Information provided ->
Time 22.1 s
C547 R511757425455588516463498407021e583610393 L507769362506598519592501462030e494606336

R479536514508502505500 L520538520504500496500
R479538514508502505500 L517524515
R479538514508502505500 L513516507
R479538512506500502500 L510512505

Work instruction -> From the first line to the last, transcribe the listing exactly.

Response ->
Time 22.1 s
C547 R511757425455588516463498407021e583610393 L507769362506598519592501462030e494606336

R479536514508502505500 L520538520504500496500
R479538514508502505500 L517524515
R479538514508502505500 L513516507
R479538512506500502500 L510512505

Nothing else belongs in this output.